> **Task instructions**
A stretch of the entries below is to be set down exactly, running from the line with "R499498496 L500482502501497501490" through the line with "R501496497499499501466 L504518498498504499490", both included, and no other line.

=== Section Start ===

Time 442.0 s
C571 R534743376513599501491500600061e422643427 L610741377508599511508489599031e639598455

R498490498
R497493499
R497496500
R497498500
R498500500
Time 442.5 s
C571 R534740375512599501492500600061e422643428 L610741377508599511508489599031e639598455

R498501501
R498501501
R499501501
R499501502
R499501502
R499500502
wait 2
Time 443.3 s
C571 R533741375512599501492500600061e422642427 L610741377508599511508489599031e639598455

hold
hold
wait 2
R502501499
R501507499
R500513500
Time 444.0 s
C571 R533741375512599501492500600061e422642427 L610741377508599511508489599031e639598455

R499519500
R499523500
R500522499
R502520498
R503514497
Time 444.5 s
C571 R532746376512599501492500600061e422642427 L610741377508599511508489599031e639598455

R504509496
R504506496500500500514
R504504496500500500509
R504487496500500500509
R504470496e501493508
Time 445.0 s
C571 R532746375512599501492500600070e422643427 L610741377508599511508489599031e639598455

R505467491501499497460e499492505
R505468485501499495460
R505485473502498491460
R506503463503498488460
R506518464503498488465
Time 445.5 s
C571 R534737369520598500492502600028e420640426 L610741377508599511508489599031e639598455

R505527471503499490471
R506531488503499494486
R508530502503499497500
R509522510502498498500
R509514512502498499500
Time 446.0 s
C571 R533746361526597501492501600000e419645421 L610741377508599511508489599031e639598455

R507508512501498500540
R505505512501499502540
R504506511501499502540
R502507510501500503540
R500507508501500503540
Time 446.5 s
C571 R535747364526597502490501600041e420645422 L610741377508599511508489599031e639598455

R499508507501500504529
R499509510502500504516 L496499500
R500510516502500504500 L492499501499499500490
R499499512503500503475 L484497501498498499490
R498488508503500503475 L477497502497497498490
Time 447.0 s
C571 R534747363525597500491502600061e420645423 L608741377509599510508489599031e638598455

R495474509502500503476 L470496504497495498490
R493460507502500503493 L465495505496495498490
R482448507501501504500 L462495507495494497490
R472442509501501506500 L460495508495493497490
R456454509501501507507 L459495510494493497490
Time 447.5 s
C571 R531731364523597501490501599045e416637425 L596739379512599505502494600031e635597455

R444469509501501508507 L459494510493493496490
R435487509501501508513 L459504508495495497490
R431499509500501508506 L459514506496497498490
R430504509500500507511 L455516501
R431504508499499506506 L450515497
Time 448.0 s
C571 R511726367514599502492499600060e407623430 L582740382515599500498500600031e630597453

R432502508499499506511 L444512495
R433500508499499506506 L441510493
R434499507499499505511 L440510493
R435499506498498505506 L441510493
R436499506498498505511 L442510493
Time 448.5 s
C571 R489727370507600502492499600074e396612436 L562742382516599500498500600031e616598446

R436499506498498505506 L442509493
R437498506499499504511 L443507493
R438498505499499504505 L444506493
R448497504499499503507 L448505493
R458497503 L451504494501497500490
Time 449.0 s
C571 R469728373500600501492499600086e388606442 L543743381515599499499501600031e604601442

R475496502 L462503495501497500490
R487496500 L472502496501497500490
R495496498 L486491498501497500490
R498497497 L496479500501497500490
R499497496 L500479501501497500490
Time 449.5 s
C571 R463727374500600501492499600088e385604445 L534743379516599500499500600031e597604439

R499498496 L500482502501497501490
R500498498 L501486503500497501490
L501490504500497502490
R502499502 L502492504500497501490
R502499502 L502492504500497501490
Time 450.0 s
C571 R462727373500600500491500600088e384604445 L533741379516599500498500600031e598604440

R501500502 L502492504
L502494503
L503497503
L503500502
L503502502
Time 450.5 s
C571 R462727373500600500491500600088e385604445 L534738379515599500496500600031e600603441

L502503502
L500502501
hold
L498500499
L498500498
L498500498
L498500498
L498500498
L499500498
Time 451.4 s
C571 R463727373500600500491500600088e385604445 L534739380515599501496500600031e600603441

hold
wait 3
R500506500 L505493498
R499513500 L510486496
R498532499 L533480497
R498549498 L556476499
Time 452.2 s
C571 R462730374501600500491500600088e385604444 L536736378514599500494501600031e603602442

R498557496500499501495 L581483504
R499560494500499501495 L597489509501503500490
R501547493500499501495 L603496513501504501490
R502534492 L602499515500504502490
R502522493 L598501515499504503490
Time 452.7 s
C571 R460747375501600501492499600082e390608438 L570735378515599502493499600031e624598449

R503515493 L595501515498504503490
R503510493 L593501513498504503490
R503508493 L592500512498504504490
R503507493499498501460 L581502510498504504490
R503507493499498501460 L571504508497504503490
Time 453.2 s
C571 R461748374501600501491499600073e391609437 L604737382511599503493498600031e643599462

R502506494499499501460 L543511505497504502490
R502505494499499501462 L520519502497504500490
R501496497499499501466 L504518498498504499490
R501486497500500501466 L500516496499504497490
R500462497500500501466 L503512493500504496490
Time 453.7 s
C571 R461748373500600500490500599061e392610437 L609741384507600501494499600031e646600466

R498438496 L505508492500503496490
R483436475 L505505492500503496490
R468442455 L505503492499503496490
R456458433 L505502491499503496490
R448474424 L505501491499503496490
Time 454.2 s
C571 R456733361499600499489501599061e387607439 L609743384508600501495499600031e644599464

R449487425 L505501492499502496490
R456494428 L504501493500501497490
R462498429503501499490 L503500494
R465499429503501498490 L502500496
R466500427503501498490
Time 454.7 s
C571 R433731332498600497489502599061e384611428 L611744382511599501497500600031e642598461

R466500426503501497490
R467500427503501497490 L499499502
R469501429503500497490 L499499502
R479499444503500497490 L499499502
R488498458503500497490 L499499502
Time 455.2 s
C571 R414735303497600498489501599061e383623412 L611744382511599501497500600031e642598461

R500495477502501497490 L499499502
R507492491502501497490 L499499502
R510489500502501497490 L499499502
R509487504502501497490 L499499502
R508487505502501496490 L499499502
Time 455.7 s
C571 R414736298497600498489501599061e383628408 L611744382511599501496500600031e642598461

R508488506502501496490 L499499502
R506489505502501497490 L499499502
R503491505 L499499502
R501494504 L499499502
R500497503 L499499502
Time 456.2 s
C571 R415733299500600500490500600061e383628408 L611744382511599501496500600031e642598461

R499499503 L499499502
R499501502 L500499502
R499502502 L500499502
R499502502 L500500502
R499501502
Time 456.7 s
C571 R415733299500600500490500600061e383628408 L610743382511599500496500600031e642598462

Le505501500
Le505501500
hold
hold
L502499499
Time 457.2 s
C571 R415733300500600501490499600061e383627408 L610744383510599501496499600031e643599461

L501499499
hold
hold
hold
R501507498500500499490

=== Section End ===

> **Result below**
R499498496 L500482502501497501490
R500498498 L501486503500497501490
L501490504500497502490
R502499502 L502492504500497501490
R502499502 L502492504500497501490
Time 450.0 s
C571 R462727373500600500491500600088e384604445 L533741379516599500498500600031e598604440

R501500502 L502492504
L502494503
L503497503
L503500502
L503502502
Time 450.5 s
C571 R462727373500600500491500600088e385604445 L534738379515599500496500600031e600603441

L502503502
L500502501
hold
L498500499
L498500498
L498500498
L498500498
L498500498
L499500498
Time 451.4 s
C571 R463727373500600500491500600088e385604445 L534739380515599501496500600031e600603441

hold
wait 3
R500506500 L505493498
R499513500 L510486496
R498532499 L533480497
R498549498 L556476499
Time 452.2 s
C571 R462730374501600500491500600088e385604444 L536736378514599500494501600031e603602442

R498557496500499501495 L581483504
R499560494500499501495 L597489509501503500490
R501547493500499501495 L603496513501504501490
R502534492 L602499515500504502490
R502522493 L598501515499504503490
Time 452.7 s
C571 R460747375501600501492499600082e390608438 L570735378515599502493499600031e624598449

R503515493 L595501515498504503490
R503510493 L593501513498504503490
R503508493 L592500512498504504490
R503507493499498501460 L581502510498504504490
R503507493499498501460 L571504508497504503490
Time 453.2 s
C571 R461748374501600501491499600073e391609437 L604737382511599503493498600031e643599462

R502506494499499501460 L543511505497504502490
R502505494499499501462 L520519502497504500490
R501496497499499501466 L504518498498504499490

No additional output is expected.